Good Poems

Once upon a time, there was a witch named Geor Autumn, who traveled across the world and collected stories. In the state of Shu, people loved poems. Here a poem is defined as a permutation ( (a_1, a_2, \ldots, a_n) ) of ( [n] ) (i.e. each ( a_i ) is a distinct integer from 1 to ( n )).

A poem is called good if for every index ( i ) with ( i > k ) and ( i \le n ), the following condition holds: [ a_i > \min{a_{i-k},a_{i-k+1},\ldots,a_{i-1}}. ] In other words, in every contiguous block of ( k+1 ) numbers (from ( a_{i-k} ) to ( a_i )), the last element is not the smallest one.

Given two integers ( n ) and ( k ), your task is to compute the number of good poems modulo ( 998244353 ).
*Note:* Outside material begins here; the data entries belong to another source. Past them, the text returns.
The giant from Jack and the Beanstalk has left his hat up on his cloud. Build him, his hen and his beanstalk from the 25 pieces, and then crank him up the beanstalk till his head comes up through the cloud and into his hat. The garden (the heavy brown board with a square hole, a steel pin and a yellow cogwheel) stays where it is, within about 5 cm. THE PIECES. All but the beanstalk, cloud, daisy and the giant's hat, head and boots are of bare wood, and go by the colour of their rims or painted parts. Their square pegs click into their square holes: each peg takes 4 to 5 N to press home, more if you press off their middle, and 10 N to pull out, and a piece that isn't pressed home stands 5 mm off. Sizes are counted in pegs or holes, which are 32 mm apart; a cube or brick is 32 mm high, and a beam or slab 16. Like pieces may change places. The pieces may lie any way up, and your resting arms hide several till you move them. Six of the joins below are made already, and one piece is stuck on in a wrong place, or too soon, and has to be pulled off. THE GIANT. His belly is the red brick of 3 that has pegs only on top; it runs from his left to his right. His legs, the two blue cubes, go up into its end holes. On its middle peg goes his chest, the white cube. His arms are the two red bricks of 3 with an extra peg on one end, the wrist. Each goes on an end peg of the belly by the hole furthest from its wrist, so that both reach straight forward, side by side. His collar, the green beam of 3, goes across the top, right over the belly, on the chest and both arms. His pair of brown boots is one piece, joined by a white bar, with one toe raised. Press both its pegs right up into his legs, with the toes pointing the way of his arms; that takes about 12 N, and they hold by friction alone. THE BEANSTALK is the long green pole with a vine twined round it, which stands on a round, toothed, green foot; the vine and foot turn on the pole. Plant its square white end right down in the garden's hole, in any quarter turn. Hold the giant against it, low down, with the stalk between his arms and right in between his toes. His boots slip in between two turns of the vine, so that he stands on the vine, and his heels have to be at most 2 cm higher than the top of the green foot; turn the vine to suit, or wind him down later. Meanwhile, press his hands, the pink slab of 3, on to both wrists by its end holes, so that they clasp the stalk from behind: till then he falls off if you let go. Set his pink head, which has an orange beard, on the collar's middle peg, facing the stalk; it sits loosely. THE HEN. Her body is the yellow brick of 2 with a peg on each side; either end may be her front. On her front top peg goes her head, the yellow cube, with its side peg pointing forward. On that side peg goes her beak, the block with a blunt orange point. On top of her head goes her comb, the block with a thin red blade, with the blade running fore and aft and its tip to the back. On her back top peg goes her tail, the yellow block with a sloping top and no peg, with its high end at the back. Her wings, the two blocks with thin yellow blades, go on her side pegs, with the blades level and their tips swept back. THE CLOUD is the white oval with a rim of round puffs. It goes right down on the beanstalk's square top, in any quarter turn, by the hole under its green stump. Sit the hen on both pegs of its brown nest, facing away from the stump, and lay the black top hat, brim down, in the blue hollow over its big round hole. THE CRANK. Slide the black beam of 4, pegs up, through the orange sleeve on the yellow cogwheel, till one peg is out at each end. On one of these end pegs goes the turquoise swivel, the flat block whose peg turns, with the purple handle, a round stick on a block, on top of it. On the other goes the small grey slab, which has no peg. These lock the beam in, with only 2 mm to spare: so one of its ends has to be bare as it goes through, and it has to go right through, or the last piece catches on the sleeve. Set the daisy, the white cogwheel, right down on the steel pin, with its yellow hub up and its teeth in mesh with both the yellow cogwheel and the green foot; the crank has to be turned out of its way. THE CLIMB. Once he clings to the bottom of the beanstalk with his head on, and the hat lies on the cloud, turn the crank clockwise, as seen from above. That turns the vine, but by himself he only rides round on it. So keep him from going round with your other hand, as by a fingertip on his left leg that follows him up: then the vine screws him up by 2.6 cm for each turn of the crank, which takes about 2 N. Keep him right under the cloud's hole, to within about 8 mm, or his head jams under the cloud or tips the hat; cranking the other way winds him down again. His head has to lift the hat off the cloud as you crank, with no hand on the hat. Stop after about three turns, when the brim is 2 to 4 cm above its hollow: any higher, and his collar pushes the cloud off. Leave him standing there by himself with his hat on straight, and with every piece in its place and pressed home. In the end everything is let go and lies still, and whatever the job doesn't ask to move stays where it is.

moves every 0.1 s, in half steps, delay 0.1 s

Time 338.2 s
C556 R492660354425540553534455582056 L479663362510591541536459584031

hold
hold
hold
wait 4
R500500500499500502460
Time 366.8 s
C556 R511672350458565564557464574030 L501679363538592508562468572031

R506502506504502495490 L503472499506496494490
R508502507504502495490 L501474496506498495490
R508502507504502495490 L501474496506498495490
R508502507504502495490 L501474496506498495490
Note: When ( k = 1 ) the condition forces the permutation to be strictly increasing, so there is exactly one good poem, while when ( k = n ) there is no restriction (the condition is vacuously true) and all ( n! ) permutations are good.

inputFormat

The input consists of a single line containing two integers ( n ) and ( k ) separated by a space. It is guaranteed that ( n ) is small (for example, ( n \le 10 )) so that a backtracking solution is feasible.

outputFormat

Output a single integer representing the number of good poems modulo ( 998244353 ).

sample

3 2

4